Além disso, vejo que várias empresas ainda seguem “brincando de rouba-monte”, disputando diretoras de outras instituições para preencher cargos de liderança como se isso, sozinho, fosse suficiente para resolver a falta de diversidade. Essa prática não corrige desigualdades internas e tampouco amplia o número de mulheres no setor. Criar ambientes realmente diversos exige repensar critérios de contratação, fortalecer a base e o meio da pirâmide organizacional e promover talentos de forma equitativa. É um trabalho contínuo, que passa por programas de entrada, desenvolvimento e mentoria e não apenas por contratações pontuais.
Ações práticas e o “diversity washing”
A Gupy, por exemplo, destaca práticas essenciais para fortalecer diversidade e inclusão dentro das empresas, como criar políticas de valorização que conscientizem colaboradores e acolham pessoas de grupos minorizados; promover equidade garantindo acesso a recursos adequados, incluindo ferramentas de acessibilidade; oferecer lugar de fala para que essas pessoas possam se engajar, caso desejem; e manter gestores atentos para intervir imediatamente diante de qualquer situação de preconceito, assegurando um ambiente verdadeiramente seguro.
Outros indicadores, porém, mostram que ainda existe um longo caminho a percorrer quando o assunto é representatividade real.
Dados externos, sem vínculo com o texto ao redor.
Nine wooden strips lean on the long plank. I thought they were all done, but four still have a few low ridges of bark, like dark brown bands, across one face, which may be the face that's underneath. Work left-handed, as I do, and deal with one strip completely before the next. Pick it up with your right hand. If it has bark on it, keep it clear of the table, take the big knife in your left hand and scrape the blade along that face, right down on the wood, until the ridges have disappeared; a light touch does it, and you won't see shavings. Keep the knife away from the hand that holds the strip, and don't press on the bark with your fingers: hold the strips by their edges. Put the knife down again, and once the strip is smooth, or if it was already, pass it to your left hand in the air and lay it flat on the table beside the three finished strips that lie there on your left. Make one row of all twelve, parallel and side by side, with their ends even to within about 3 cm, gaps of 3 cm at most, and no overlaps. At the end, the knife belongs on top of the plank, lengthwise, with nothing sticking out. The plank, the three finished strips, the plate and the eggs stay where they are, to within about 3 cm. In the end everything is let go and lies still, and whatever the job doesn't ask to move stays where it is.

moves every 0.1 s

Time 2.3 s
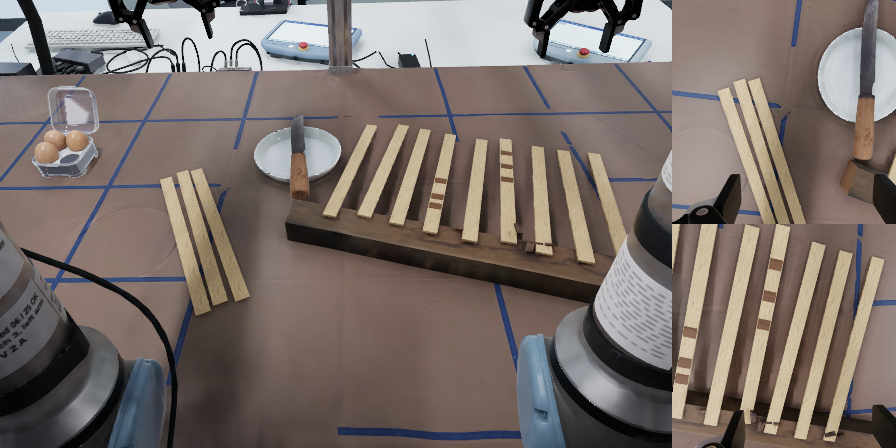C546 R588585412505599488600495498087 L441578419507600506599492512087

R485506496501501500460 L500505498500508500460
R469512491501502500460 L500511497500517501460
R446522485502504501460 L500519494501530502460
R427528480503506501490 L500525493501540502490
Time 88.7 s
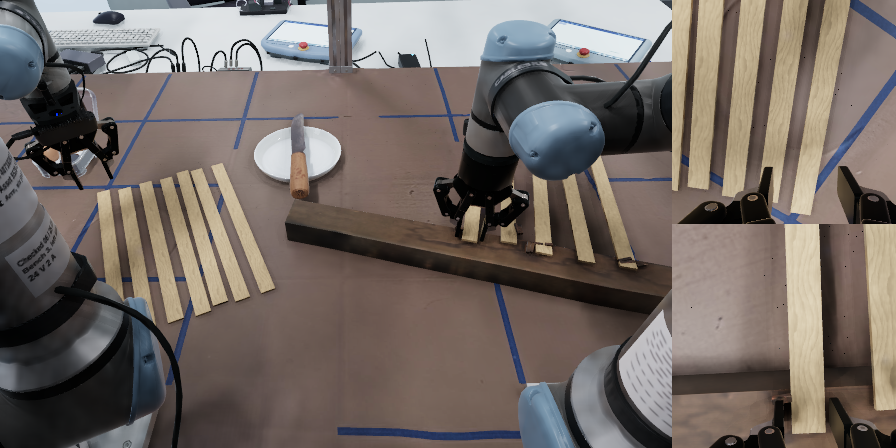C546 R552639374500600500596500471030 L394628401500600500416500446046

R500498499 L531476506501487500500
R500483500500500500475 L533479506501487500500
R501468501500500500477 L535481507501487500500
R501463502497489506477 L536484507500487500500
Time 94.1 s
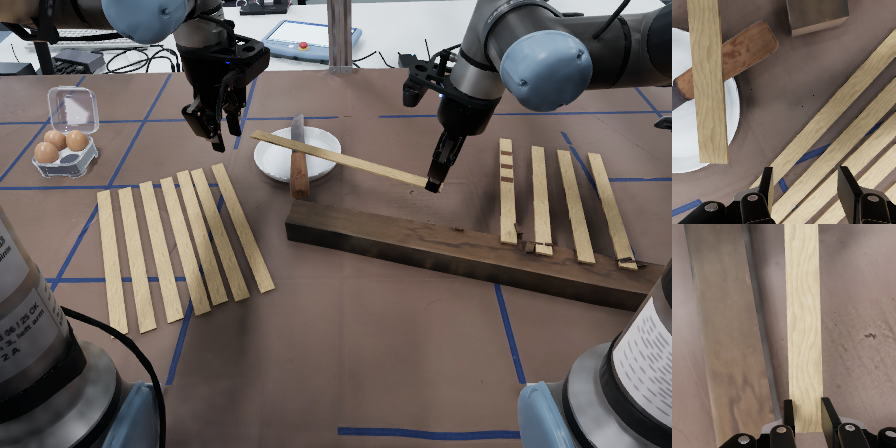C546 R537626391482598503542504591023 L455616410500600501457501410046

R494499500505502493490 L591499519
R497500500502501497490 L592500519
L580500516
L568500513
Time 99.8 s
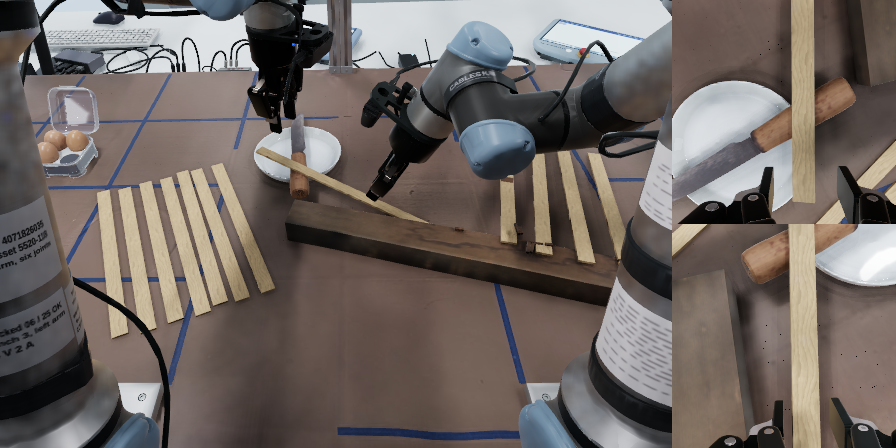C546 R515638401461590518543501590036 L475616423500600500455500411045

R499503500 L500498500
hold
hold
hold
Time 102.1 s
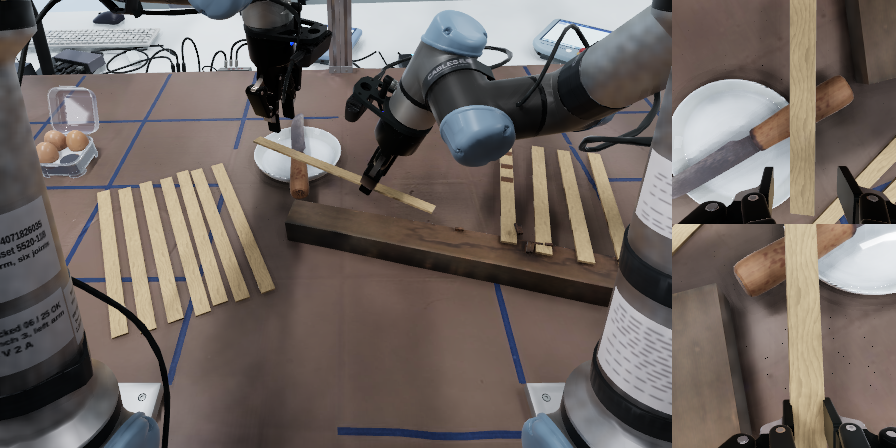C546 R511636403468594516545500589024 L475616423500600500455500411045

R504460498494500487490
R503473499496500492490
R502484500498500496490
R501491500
Esse descompasso entre discurso e prática também aparece na percepção dos próprios profissionais. Uma pesquisa da Infojobs mostra que 59% das pessoas acreditam que as ações de diversidade e inclusão das empresas ficam restritas ao discurso de marketing, o famoso “diversidade de fachada – diversity washing”, que aparece em campanhas bem produzidas, mas não se traduz em políticas internas efetivas. Outros 38% reconhecem uma combinação entre discurso e intenção genuína, o que indica que há empresas tentando avançar, porém ainda sem a consistência necessária para que essas iniciativas tenham impacto real.
Nesse contexto, diversidade e inclusão não se resumem a políticas formais. Elas se manifestam, principalmente, na linguagem adotada pelos líderes, na forma como as reuniões são conduzidas, na disponibilidade real de espaços de escuta, na coragem de rever processos enviesados e na disposição para enfrentar conversas difíceis.
Ao longo dos anos, aprendi que meu trabalho não é apenas construir processos de RH ou apoiar líderes em suas decisões. É, sobretudo, contribuir para que cada pessoa dentro de uma empresa tenha espaço para mostrar quem é e para desenvolver todo o seu potencial. E isso só acontece quando diversidade e inclusão deixam de ser discursos e passam a fazer parte da prática cotidiana. Continuo acreditando que marcas que abraçam essa visão não só crescem mais, elas crescem melhor. E, no fim, é isso que transforma negócios, equipes e pessoas.